Parliamo un po’ dei tuoi muri. A Messina ne hai realizzato uno nel 2015 che è ancora molto attuale.
«Questo disegno parla della percezione italiana del tema dell’immigrazione. Le trasmissioni incentrate sulla questione migranti sono solite approfondirne i vari aspetti tralasciando spesso quello della morte di queste persone. Allora mi sono domandato in che modo la nostra società tratterebbe questi corpi, fino a che punto si spingerebbe. Ho pensato che sarebbero visti come drappi bagnati da appendere, perché l’unico problema è proprio quello che sono bagnati e che quindi vanno asciugati, non che sono morti.»
Tutti i tuoi personaggi sono nudi. Hai mai subito critiche per questo?
«Proprio a Messina c’è stata la reazione di un signore che si è dichiarato scandalizzato e preoccupato per come avrebbe giustificato a sua figlia queste nudità esibite. Rispetto alla descrizione che desidero fare dell’essere umano, la nudità – nella sua interezza, priva di censure – racchiude quel concetto di umiliazione che voglio conferire ai miei personaggi.»
Invece a New York…
«Questo soggetto era stato pensato per essere realizzato vicino a Wall Street, ma quella zona ha pochi muri, quindi mi sono spostato a Brooklyn. L’idea nasce dalla combinazione di due letture: una sul tema del peso dell’anima, l’altra riguardante un’associazione di volontariato della città di NY che lavora identificando i senzatetto. In questo secondo articolo veniva descritta la storia di un broker finito a vivere in strada, a cui avevano trovato 21 dollari nel portafoglio una volta deceduto. Da qui l’associazione ai 21 grammi che si dice siano il peso dell’anima. Il titolo del muro è 1 grammo perché, all’incirca, è il peso delle banconote da un dollaro. Inoltre, il dollaro ha un valore fortemente simbolico, tanto da essere usato comunemente come icona e immagine sintetica. La mia riflessione, quindi, è nata dall’interrogativo seguente: qual è l’unità di misura della nostra posizione sociale? Veniamo pesati con quella del soldo?»

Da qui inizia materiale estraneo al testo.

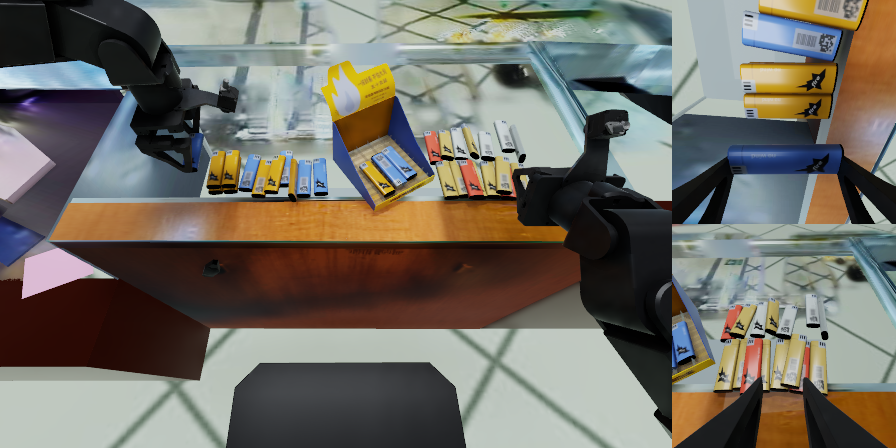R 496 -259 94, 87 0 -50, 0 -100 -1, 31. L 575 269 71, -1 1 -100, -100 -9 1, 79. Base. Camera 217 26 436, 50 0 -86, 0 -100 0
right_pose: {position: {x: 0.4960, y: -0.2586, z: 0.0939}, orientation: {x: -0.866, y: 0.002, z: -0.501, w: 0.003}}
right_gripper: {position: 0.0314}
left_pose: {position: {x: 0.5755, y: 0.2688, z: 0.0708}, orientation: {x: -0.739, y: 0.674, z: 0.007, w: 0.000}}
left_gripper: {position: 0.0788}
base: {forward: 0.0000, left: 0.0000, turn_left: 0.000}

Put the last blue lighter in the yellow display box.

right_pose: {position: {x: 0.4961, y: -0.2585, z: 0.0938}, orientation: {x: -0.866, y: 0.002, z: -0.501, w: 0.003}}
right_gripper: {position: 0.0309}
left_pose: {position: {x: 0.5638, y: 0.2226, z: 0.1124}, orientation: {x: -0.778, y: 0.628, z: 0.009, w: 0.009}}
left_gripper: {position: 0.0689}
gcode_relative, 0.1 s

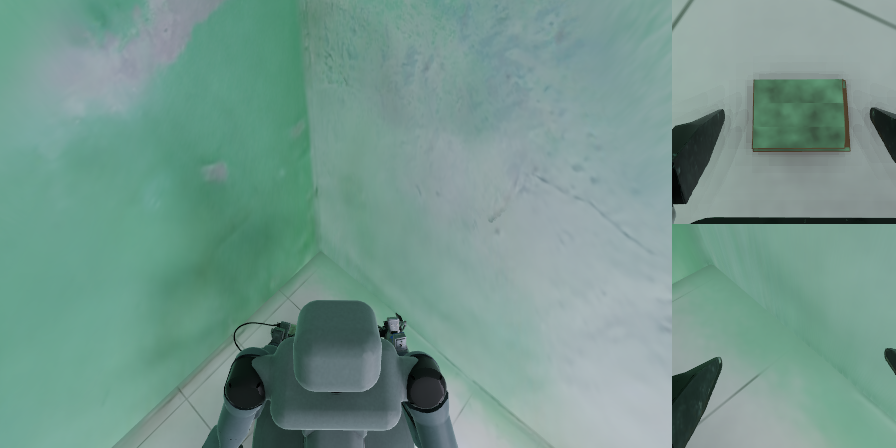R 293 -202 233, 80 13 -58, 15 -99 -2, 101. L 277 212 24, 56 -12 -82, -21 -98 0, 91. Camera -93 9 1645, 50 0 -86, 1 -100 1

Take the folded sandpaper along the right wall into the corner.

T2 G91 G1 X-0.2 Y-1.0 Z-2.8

Torniamo, per un attimo, a parlare della tua personalità. Sappiamo che oltre ad essere sensibile sei anche sensoriale: è vero che collezioni odori?
«Un odore mi ricorda e mi evoca molto di più di una fotografia, così tutte le volte che vado in un posto nuovo, ne cerco uno da associare. Non deve per forza essere nuovo o tipico della zona, cerco piuttosto un odore che in futuro rappresenterà per me la cartolina di quel luogo. A casa ho moltissimi piccoli contenitori in cui conservo questi ricordi. L’olfatto, dal punto di vista biologico è l’unico senso direttamente collegato alla parte più animale del nostro cervello, quella più istintiva, tant’è che la memoria olfattiva è l’unica che rimane all’infinito.»
Cos’hai in cantiere a breve?
«Innanzitutto devo aggiornare il sito, rimasto fermo da troppo tempo. Poi dovrei realizzare delle stampe in collaborazione con David de la Mano.»
Qualche nuovo muro? …anche se non sei un artista.
«Naturalmente! Vorrei lavorare sul tema migrazione.»